Lemon Rosemary Shortbread Cookies [Vegan & Allergy-Friendly]

Lemon Rosemary Shortbread Cookies are delicious, take only one bowl, and are free of gluten, animal products, and all major allergens!

  • Author: Robby Burroughs
  • Prep Time: 5 minutes
  • Cook Time: 45 minutes
  • Total Time: 50 minutes
  • Yield: 50 minutes 1x
  • Category: baking
  • Cuisine: vegan




250 grams of major-allergen-free flour, such as Pillsbury Gluten-Free All Purpose Flour Blend

100 grams of powdered sugar

1 tablespoon of finely-chopped fresh rosemary

Zest of 1.5 lemons

⅛ tsp fine salt

⅔ cup of canola oil


100 grams of powdered sugar

Zest of ½ lemon

Juice of ½ lemon


Preheat oven to 325 F. Grease an 8×8 glass pan with canola oil.

In a large mixing bowl, add your dry ingredients (allergen-free flour, powdered sugar, chopped rosemary, lemon zest, and salt) and combine thoroughly with a whisk.

Add canola oil to the dry ingredients and mix just until the dough comes completely together.

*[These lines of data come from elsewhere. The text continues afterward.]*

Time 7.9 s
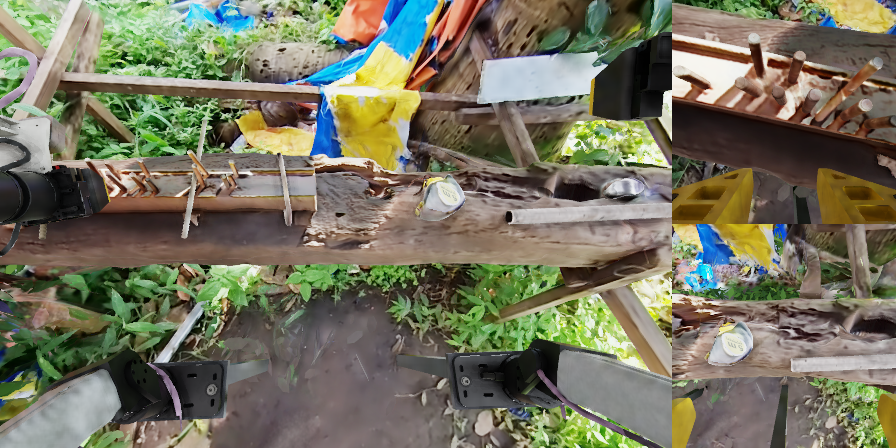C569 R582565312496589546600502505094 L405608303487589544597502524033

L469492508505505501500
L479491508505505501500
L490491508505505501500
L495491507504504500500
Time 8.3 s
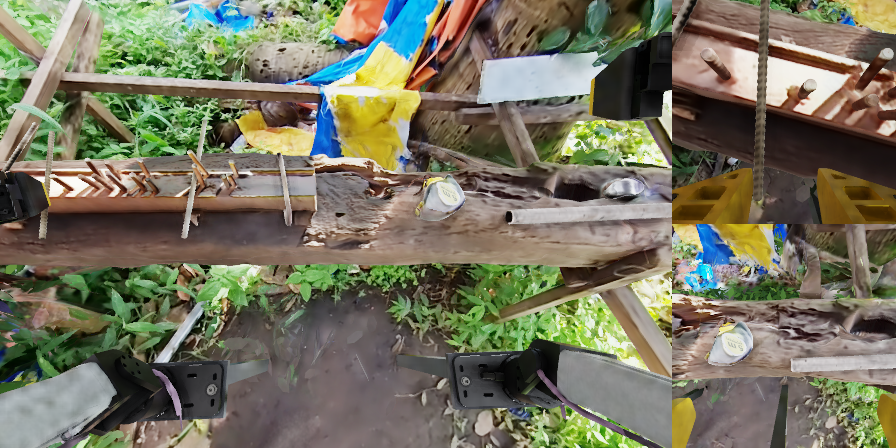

Pour dough into greased pan and flatten to uniformity across the entirety of the pan. Using a fork, poke holes across the whole the top of the shortbread (this keeps it from puffing oddly).

Bake at 325 for 40-45 minutes, until the edges that can be seen through the side of the pan just start to turn golden-brown.

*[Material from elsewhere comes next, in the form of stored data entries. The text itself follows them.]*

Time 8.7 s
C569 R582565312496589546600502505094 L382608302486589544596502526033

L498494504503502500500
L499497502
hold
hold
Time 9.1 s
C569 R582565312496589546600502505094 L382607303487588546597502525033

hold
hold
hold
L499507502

While the shortbread is baking, add 100 grams of powdered sugar and zest of the remaining ½ of a lemon to a small mixing bowl, and combine with a whisk or spoon. Then, slowly start adding the freshly squeezed lemon juice to the bowl, stirring constantly. Add just enough juice to get to desired texture (mine ended up being most of the ½ of the lemon).

Once the edges of the cookies are starting to brown, remove the pan from the oven and let the shortbread cool in the pan for 20 minutes.

Once the shortbread has cooled, use a bench scraper or sharp knife to cut the shortbread into desired shapes, and remove the shortbread from the pan onto a serving plate.

Drizzle the icing onto the shortbread cookies, as much as desired.


Please note that we’ve given some of the measurements in this recipe by weight only, instead of also in volume (cup measurements). That’s because gluten/allergy-free flours vary widely, so weight is a much more reliable measure.

We tested this recipe using Pillsbury Gluten-Free All-Purpose Flour Blend, so using another flour may lead to variations in baked texture.

As an alternate to cutting the cookies after the fact, you can score the dough into your desired cookie shapes before it goes into the oven. You’ll still need to actually cut the baked cookies with a knife or bench scraper.